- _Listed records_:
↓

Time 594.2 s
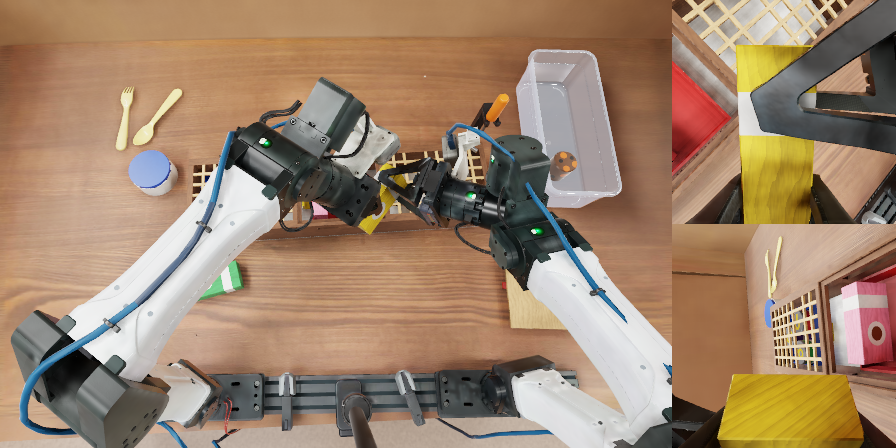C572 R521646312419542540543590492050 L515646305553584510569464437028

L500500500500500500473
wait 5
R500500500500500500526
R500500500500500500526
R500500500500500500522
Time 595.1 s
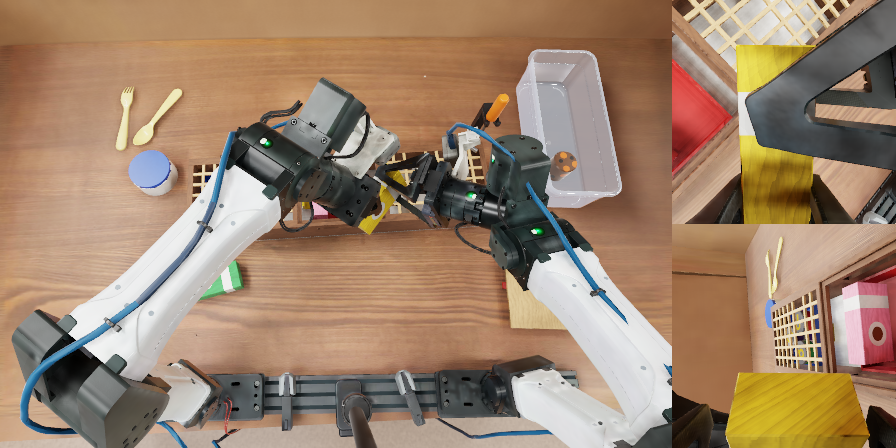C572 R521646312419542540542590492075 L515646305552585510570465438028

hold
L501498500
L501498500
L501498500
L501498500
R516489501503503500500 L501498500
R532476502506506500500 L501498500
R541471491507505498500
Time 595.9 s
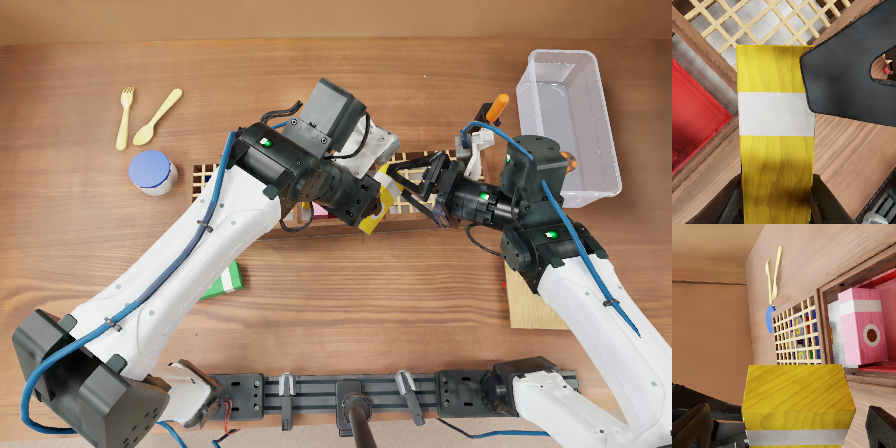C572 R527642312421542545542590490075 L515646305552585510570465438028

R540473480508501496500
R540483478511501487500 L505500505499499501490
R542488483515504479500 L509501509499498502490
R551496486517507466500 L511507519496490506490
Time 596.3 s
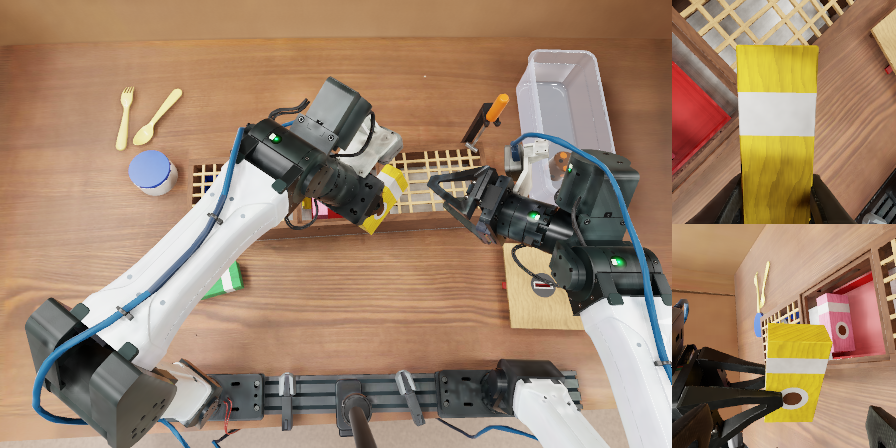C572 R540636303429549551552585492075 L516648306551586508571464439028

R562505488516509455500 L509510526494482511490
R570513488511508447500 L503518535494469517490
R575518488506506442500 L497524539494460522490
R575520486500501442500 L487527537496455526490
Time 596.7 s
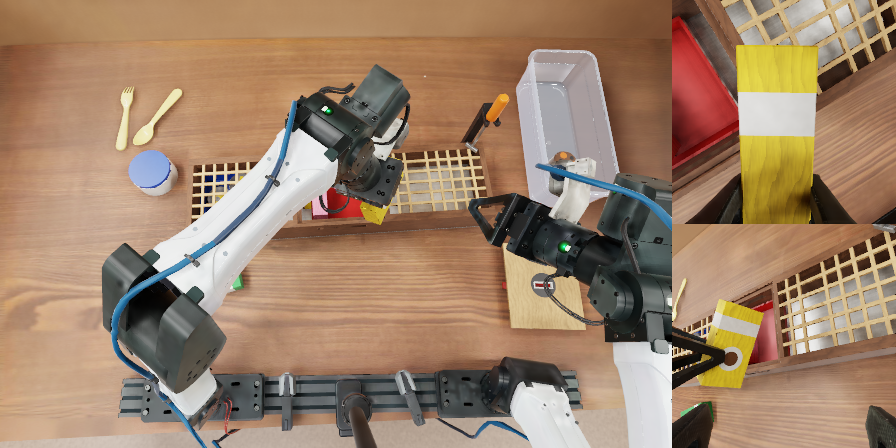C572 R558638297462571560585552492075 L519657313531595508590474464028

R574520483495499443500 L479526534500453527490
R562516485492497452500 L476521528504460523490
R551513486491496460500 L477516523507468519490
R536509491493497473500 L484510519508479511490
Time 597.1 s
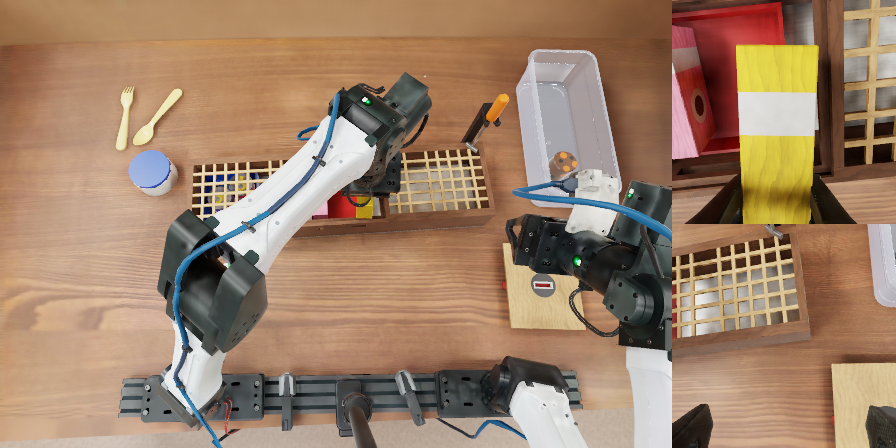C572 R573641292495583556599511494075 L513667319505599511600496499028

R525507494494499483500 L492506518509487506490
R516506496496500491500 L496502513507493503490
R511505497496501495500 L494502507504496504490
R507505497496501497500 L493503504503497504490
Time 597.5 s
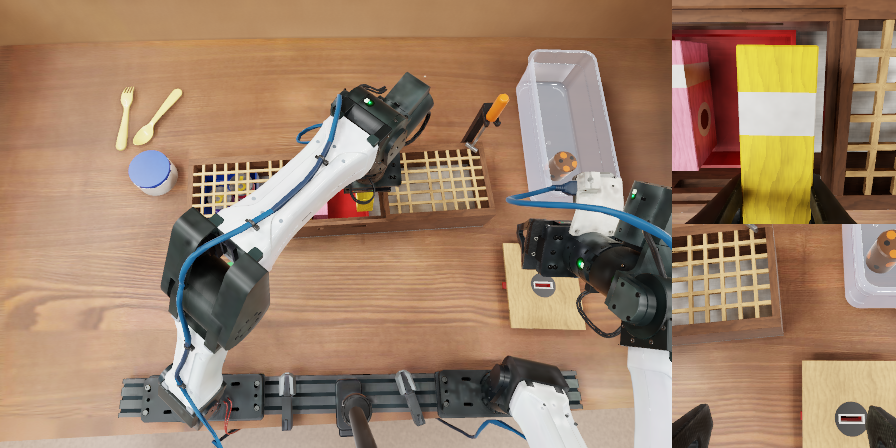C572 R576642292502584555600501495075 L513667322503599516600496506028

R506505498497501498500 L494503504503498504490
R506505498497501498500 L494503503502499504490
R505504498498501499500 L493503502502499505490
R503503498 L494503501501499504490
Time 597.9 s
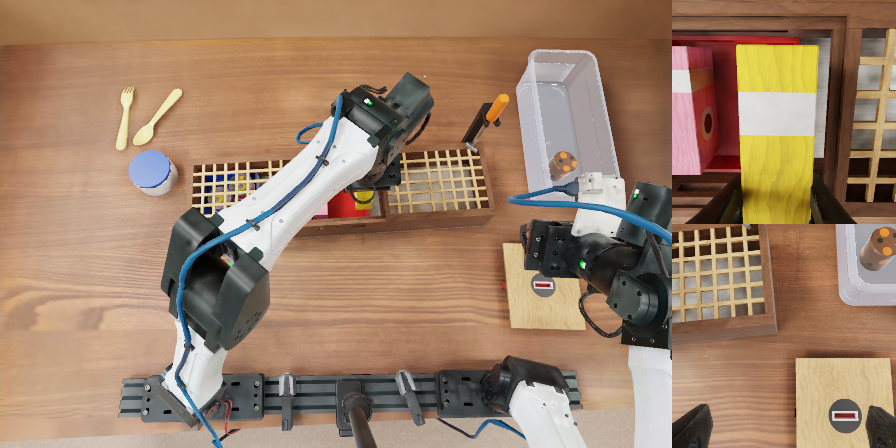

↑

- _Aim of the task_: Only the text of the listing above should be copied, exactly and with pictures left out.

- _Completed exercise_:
Time 594.2 s
C572 R521646312419542540543590492050 L515646305553584510569464437028

L500500500500500500473
wait 5
R500500500500500500526
R500500500500500500526
R500500500500500500522
Time 595.1 s
C572 R521646312419542540542590492075 L515646305552585510570465438028

hold
L501498500
L501498500
L501498500
L501498500
R516489501503503500500 L501498500
R532476502506506500500 L501498500
R541471491507505498500
Time 595.9 s
C572 R527642312421542545542590490075 L515646305552585510570465438028

R540473480508501496500
R540483478511501487500 L505500505499499501490
R542488483515504479500 L509501509499498502490
R551496486517507466500 L511507519496490506490
Time 596.3 s
C572 R540636303429549551552585492075 L516648306551586508571464439028

R562505488516509455500 L509510526494482511490
R570513488511508447500 L503518535494469517490
R575518488506506442500 L497524539494460522490
R575520486500501442500 L487527537496455526490
Time 596.7 s
C572 R558638297462571560585552492075 L519657313531595508590474464028

R574520483495499443500 L479526534500453527490
R562516485492497452500 L476521528504460523490
R551513486491496460500 L477516523507468519490
R536509491493497473500 L484510519508479511490
Time 597.1 s
C572 R573641292495583556599511494075 L513667319505599511600496499028

R525507494494499483500 L492506518509487506490
R516506496496500491500 L496502513507493503490
R511505497496501495500 L494502507504496504490
R507505497496501497500 L493503504503497504490
Time 597.5 s
C572 R576642292502584555600501495075 L513667322503599516600496506028

R506505498497501498500 L494503504503498504490
R506505498497501498500 L494503503502499504490
R505504498498501499500 L493503502502499505490
R503503498 L494503501501499504490
Time 597.9 s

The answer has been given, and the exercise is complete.